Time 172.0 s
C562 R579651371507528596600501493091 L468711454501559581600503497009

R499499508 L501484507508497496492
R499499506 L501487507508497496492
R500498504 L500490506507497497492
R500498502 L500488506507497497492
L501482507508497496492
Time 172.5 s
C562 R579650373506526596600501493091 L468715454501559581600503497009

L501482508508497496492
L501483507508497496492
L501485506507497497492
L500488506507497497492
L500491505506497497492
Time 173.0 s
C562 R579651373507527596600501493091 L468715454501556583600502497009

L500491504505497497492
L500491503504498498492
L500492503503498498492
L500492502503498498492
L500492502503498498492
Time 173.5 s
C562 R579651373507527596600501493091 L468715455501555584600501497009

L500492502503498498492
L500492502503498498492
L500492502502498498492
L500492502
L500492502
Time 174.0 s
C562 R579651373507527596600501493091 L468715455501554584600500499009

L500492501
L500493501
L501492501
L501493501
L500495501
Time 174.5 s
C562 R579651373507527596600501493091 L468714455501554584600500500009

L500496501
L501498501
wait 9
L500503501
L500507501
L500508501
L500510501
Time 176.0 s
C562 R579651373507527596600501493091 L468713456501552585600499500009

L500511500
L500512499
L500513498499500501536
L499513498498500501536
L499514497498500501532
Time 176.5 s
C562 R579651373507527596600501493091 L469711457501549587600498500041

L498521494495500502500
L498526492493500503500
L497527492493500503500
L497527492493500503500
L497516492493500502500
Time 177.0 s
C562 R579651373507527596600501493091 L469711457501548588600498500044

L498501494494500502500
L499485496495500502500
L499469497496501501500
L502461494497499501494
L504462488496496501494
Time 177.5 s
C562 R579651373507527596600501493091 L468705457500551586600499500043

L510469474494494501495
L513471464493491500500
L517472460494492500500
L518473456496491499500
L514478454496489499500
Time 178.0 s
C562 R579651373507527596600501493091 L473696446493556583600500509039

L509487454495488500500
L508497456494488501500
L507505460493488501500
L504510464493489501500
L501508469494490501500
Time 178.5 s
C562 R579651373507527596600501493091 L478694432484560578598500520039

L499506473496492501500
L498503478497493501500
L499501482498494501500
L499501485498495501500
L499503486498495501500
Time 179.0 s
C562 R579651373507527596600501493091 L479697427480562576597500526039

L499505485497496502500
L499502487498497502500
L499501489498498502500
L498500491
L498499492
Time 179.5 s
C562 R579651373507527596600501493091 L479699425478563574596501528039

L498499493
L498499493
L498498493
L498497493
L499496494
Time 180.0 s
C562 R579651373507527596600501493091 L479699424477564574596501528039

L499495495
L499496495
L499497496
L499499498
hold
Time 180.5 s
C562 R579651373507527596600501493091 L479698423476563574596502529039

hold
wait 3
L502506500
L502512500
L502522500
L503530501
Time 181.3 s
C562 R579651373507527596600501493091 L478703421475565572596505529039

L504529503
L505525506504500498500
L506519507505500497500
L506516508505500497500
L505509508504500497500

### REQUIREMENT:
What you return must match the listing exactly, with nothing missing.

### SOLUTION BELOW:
Time 172.0 s
C562 R579651371507528596600501493091 L468711454501559581600503497009

R499499508 L501484507508497496492
R499499506 L501487507508497496492
R500498504 L500490506507497497492
R500498502 L500488506507497497492
L501482507508497496492
Time 172.5 s
C562 R579650373506526596600501493091 L468715454501559581600503497009

L501482508508497496492
L501483507508497496492
L501485506507497497492
L500488506507497497492
L500491505506497497492
Time 173.0 s
C562 R579651373507527596600501493091 L468715454501556583600502497009

L500491504505497497492
L500491503504498498492
L500492503503498498492
L500492502503498498492
L500492502503498498492
Time 173.5 s
C562 R579651373507527596600501493091 L468715455501555584600501497009

L500492502503498498492
L500492502503498498492
L500492502502498498492
L500492502
L500492502
Time 174.0 s
C562 R579651373507527596600501493091 L468715455501554584600500499009

L500492501
L500493501
L501492501
L501493501
L500495501
Time 174.5 s
C562 R579651373507527596600501493091 L468714455501554584600500500009

L500496501
L501498501
wait 9
L500503501
L500507501
L500508501
L500510501
Time 176.0 s
C562 R579651373507527596600501493091 L468713456501552585600499500009

L500511500
L500512499
L500513498499500501536
L499513498498500501536
L499514497498500501532
Time 176.5 s
C562 R579651373507527596600501493091 L469711457501549587600498500041

L498521494495500502500
L498526492493500503500
L497527492493500503500
L497527492493500503500
L497516492493500502500
Time 177.0 s
C562 R579651373507527596600501493091 L469711457501548588600498500044

L498501494494500502500
L499485496495500502500
L499469497496501501500
L502461494497499501494
L504462488496496501494
Time 177.5 s
C562 R579651373507527596600501493091 L468705457500551586600499500043

L510469474494494501495
L513471464493491500500
L517472460494492500500
L518473456496491499500
L514478454496489499500
Time 178.0 s
C562 R579651373507527596600501493091 L473696446493556583600500509039

L509487454495488500500
L508497456494488501500
L507505460493488501500
L504510464493489501500
L501508469494490501500
Time 178.5 s
C562 R579651373507527596600501493091 L478694432484560578598500520039

L499506473496492501500
L498503478497493501500
L499501482498494501500
L499501485498495501500
L499503486498495501500
Time 179.0 s
C562 R579651373507527596600501493091 L479697427480562576597500526039

L499505485497496502500
L499502487498497502500
L499501489498498502500
L498500491
L498499492
Time 179.5 s
C562 R579651373507527596600501493091 L479699425478563574596501528039

L498499493
L498499493
L498498493
L498497493
L499496494
Time 180.0 s
C562 R579651373507527596600501493091 L479699424477564574596501528039

L499495495
L499496495
L499497496
L499499498
hold
Time 180.5 s
C562 R579651373507527596600501493091 L479698423476563574596502529039

hold
wait 3
L502506500
L502512500
L502522500
L503530501
Time 181.3 s
C562 R579651373507527596600501493091 L478703421475565572596505529039

L504529503
L505525506504500498500
L506519507505500497500
L506516508505500497500
L505509508504500497500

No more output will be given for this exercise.